Ass over tea-kettle

One day, several years ago, my late Great-Gramma Mable (Dad's Gramma) had been diagnosed with breast cancer (not so funny, I know, but just wait...) Gramma was into her 90's and old age was taking it's toll, such as hearing.

As a family, we took Gramma Mable to her appointment to have this cancer removed. So, Grampa Vern drove with Great-Gramma Mable in the passenger seat and Gramma Adele perched in the center of the back seat, leaning forward to speak directly into Great-Gramma's ear. Dad and I followed in a seperate car.

As we were waiting to take a left turn across oncoming traffic into the hospital lot, Grampa decided to go for it. Seriously, this makes me chuckle. So he guns the gas of his Cadillac and the car lurches forward and left, while Gramma Adele goes ass over teakettle backwards in the back seat. All I could see was her feet go up in the air and then..... no more Gramma.

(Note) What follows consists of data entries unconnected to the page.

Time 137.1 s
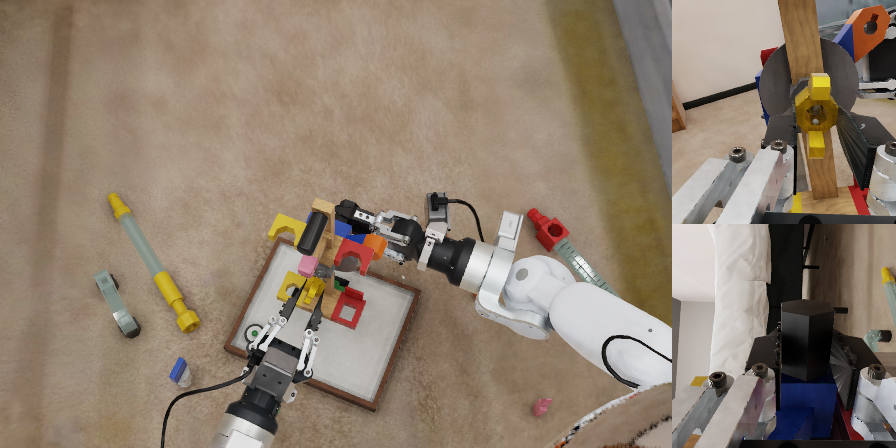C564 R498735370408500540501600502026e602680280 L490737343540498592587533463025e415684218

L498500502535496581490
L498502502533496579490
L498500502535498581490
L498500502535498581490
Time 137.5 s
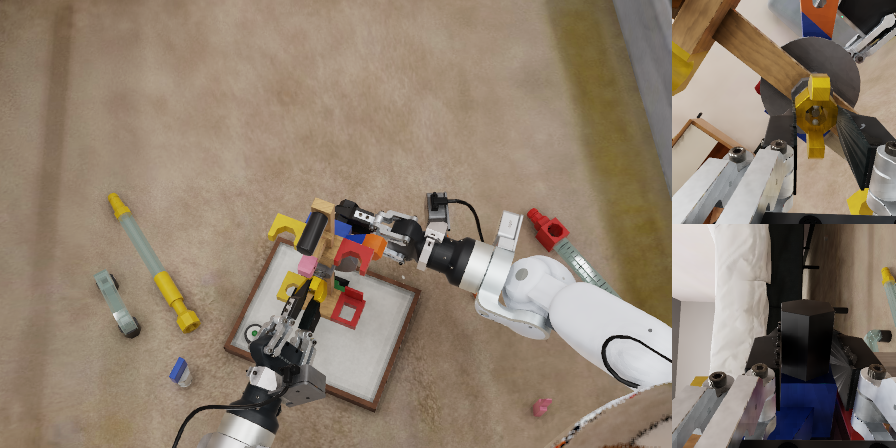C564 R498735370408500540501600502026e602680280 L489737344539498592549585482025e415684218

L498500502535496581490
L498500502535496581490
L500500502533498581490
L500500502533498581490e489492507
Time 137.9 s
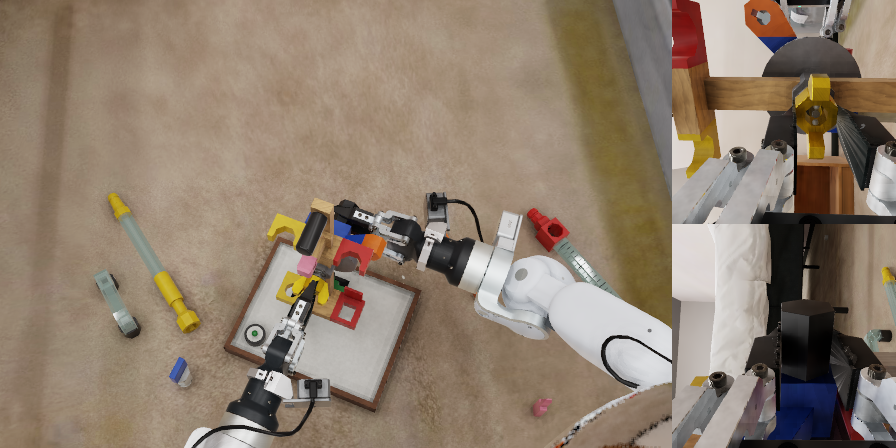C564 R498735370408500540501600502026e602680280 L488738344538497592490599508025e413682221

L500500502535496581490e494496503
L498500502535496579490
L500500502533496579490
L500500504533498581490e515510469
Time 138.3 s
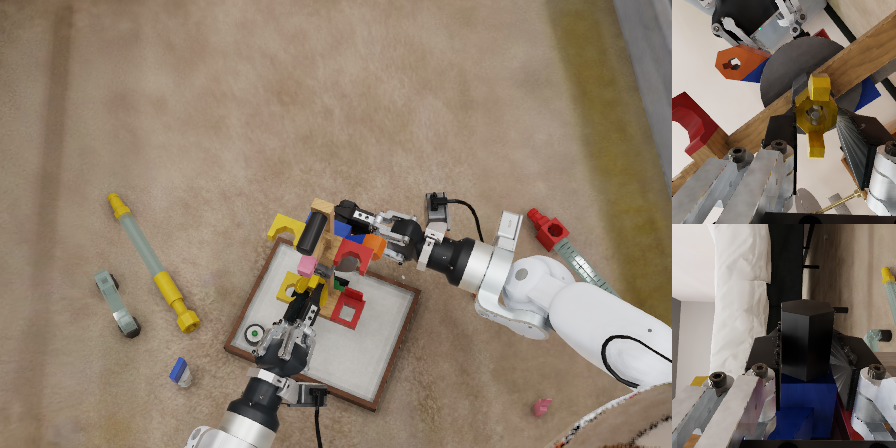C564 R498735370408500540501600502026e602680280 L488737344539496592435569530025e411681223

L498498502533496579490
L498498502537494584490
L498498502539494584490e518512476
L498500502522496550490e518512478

Oh, I cried so hard becuase I was laughing so hysterically. Needless to say, my grampa really got a tongue lashing which only enhanced my amusement. We were in the lobby, my eyes all puffy and my amusement barely contained, when they walked in. I don't think Gramma had realized that we witnessed it but she did once she saw me.

I don't know what it is, but I just cannot help it. I seriously find other's misfortunes extremely funny. Although my Gramma Adele found little to no amusement in it as she rarely finds Grampa Vern's mishaps funny, it was a welcomed distraction to the day's events and I'll never ever forget the image of her feet in the air! It just tickles me.

1 comment:

  1. Still makes me laugh like the first time you told me!!